Improving the recognition of transient ischaemic attack (TIA) at initial healthcare contact is essential as urgent specialist assessment and treatment reduces stroke risk. Accurate TIA detection could be achieved with clinical prediction rules but none have been validated in primary care. An alternative approach using qualitative analysis of patients' experiences of TIA may identify novel features of the TIA phenotype that are not detected routinely, as such techniques have revealed novel early features of other important conditions such as meningococcaemia. We sought to determine whether the patient's experience of TIA would reveal additional deficits that can be tested prospectively in cohort studies to determine their additional diagnostic and prognostic utility at the first healthcare contact.

Methodology and Findings

Qualitative semi-structured interviews with 25 patients who had experienced definite TIA as determined by a stroke specialist; framework analysis to map symptoms and key words or descriptive phrases used against each individual, with close attention to the detail of the language used. All interview transcripts were reviewed by a specialist clinician with experience in TIA/minor stroke. Patients described non-focal symptoms consistent with higher function deficits in spatial perception and awareness of deficit, as well as feelings of disconnection with their immediate surroundings. Of the classical features, weakness and speech disturbance were described in ways that did not meet the readily recognisable phenotype.

Conclusion/Significance

Analysis of patients' narrative accounts reveals a set of overlooked features of the experience of TIA which may provide additional diagnostic utility so that providers of first contact healthcare can recognise TIA more easily. Future research is required in a prospective cohort of patients presenting with transient neurological symptoms to determine how frequent these features are, what they add to diagnostic information and whether they can refine measures to predict stroke risk.

Introduction

There is a high risk of stroke within the first few days after transient ischaemic attack (TIA) [1] which can be reduced substantially after urgent specialist assessment and treatment [2], [3]. Accurate recognition of TIA at the first healthcare contact is therefore crucial in reducing early stroke risk. Patients with TIA initially seek healthcare from primary care practices and emergency departments [4] and although the relative use of these two sources of first contact healthcare varies by country [5], accurate detection of TIA in both these settings is needed. There are key investigations that stratify stroke risk, such as brain imaging [6], but the diagnosis remains essentially clinical and relies on the report of the episode by the patient with any available witness account.
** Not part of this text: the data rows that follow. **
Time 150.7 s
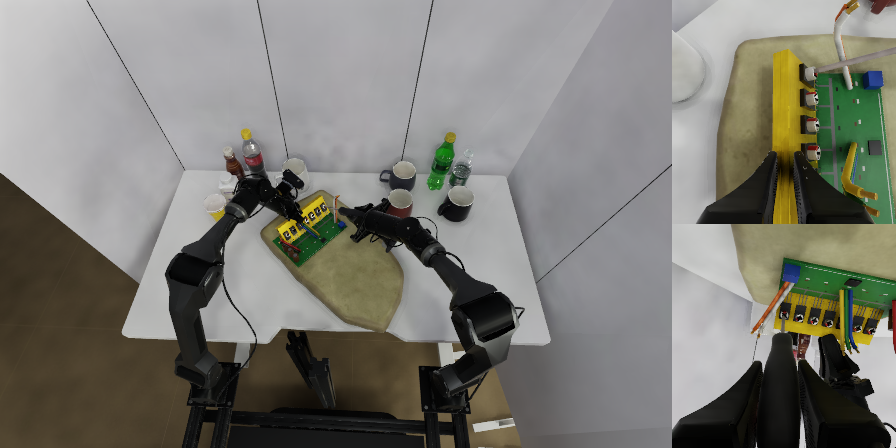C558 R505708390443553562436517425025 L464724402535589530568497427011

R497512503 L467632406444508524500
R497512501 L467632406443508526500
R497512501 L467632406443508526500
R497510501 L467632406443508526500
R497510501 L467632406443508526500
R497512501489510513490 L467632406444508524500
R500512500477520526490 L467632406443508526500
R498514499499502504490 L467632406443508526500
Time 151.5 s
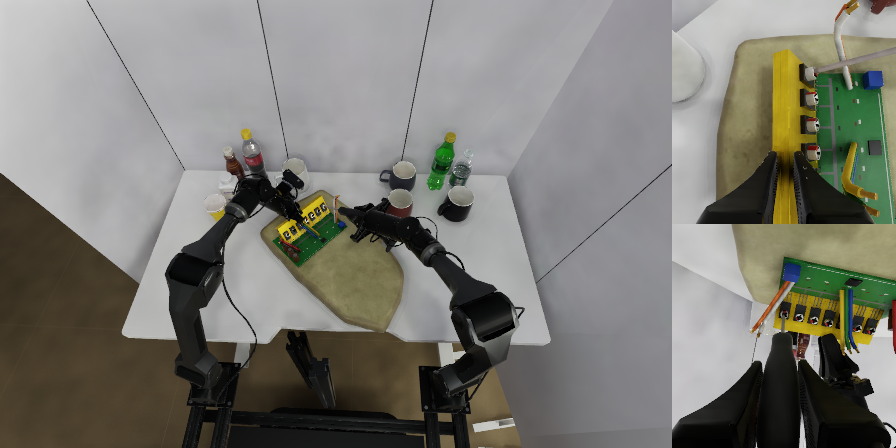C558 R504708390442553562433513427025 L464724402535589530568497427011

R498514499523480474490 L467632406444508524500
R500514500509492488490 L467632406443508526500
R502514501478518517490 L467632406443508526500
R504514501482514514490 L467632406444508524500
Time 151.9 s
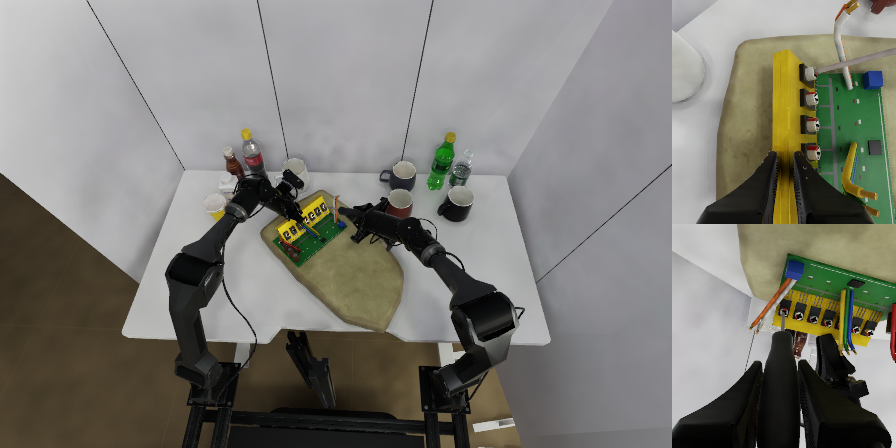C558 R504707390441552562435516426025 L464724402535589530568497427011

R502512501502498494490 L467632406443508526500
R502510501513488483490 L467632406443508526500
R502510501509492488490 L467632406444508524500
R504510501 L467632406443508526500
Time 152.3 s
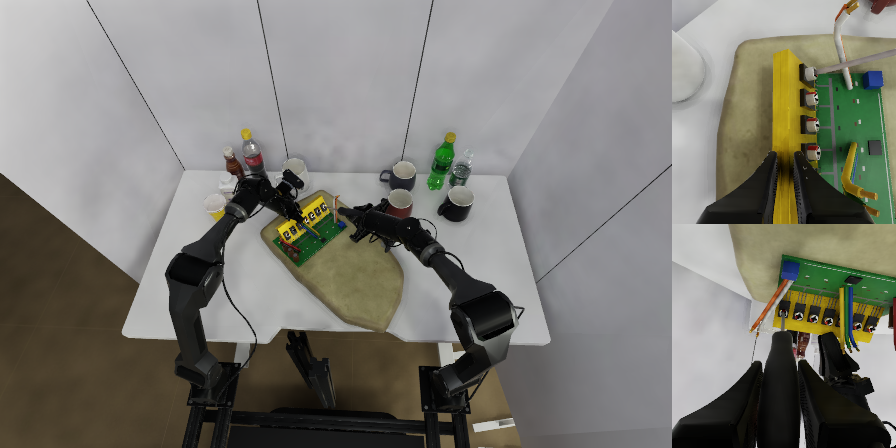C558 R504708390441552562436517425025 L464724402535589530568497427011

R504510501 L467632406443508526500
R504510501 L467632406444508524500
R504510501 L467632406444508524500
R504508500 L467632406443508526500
Detection of TIA therefore relies heavily on the clinical history, which is a largely interrogative process [7]. Nevertheless, there is evidence to suggest that this is a difficult and complex task for primary care physicians– around 50% of referrals to TIA clinics do not have a cerebrovascular diagnosis [8] and vignette studies have demonstrated variation in the ability of primary care physicians to suspect TIA from simple clinical details [9][11].
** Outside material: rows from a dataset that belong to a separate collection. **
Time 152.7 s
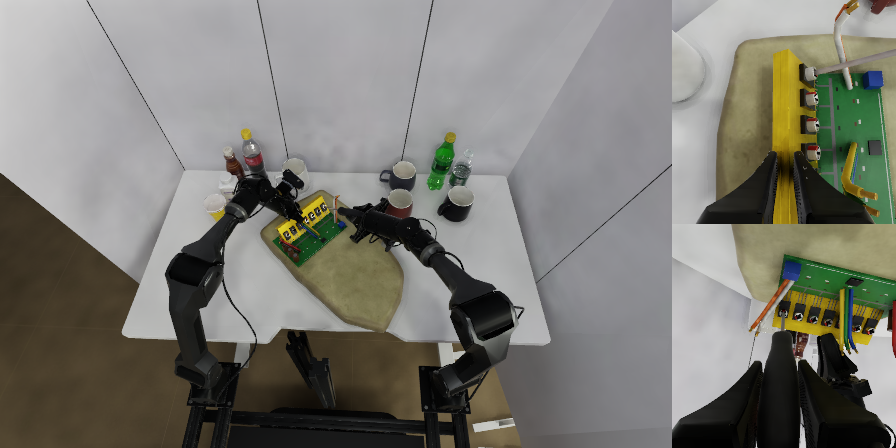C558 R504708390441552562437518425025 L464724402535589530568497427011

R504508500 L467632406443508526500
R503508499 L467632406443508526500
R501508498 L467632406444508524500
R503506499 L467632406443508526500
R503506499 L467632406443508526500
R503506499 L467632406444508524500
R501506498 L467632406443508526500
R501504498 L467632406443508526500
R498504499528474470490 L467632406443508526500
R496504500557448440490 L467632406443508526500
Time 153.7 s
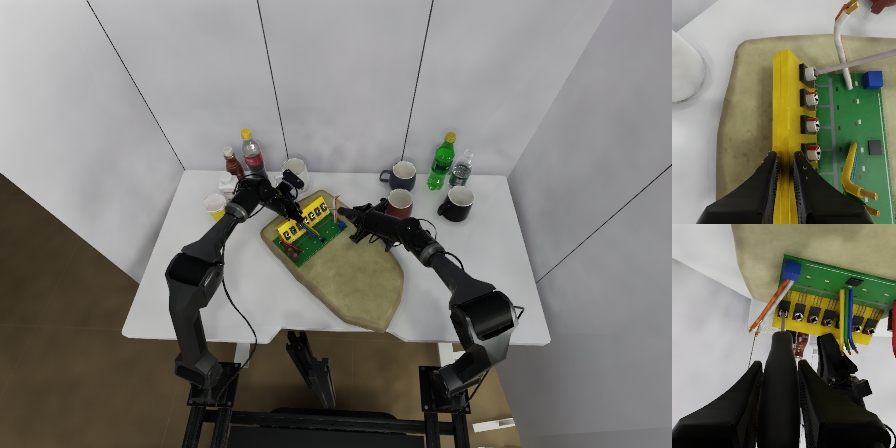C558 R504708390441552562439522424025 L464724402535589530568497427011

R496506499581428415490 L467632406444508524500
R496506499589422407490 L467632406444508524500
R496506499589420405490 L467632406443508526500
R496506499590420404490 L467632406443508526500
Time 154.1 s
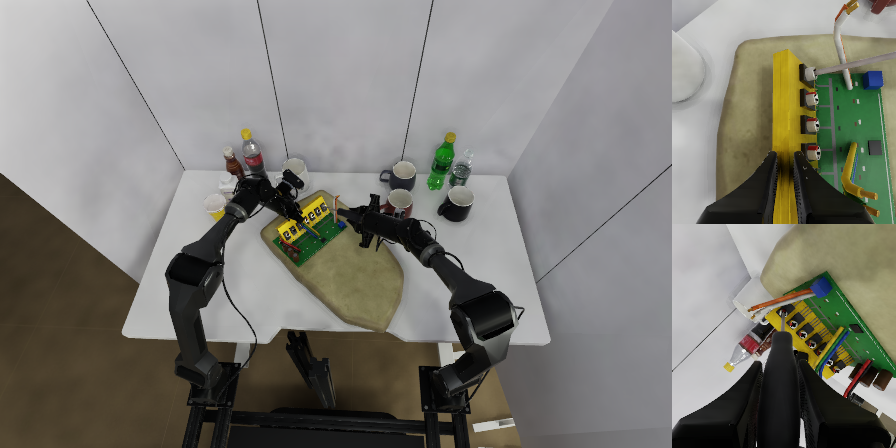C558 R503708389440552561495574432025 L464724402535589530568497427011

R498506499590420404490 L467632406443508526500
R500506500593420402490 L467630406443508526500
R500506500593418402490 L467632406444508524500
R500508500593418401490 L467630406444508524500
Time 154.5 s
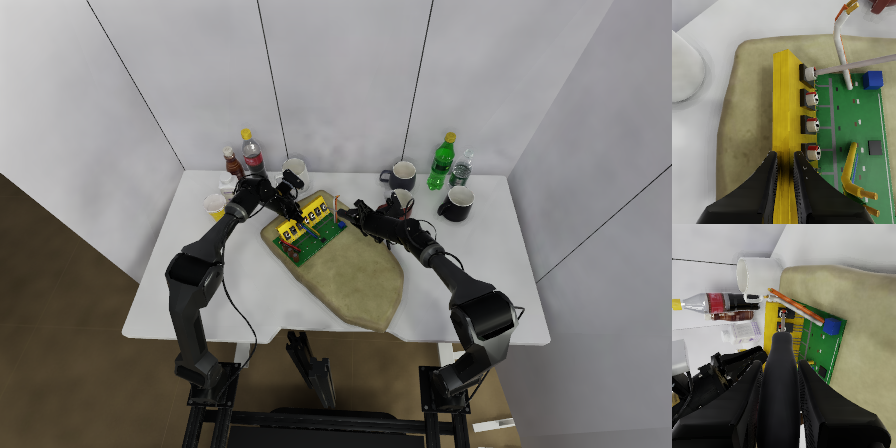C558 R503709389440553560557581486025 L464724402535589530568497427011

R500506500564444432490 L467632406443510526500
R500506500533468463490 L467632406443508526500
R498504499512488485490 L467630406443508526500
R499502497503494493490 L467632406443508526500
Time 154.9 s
Improving the recognition of TIA is therefore crucial for stroke prevention and whilst there are simple clinical approaches such as clinical prediction rules, which prompt the clinician to ask certain questions that form components of a scoring system [12], this may be limited for TIA recognition. Although a number of stroke recognition tools exist such as the Recognition of Stroke in the Emergency Room (ROSIER) [13] and the Face, Arm and Speech test (FAST) [14], they are based on the demonstration of physical deficit which is unlikely to be present in TIA, particularly in patients presenting to primary care where there is often significant delay between symptom onset and initial assessment [4]. There is only one report of a recognition tool specifically for TIA which is based on the physical signs elicited from patients with stroke [15], rather than from patients' descriptions of their experience of TIA.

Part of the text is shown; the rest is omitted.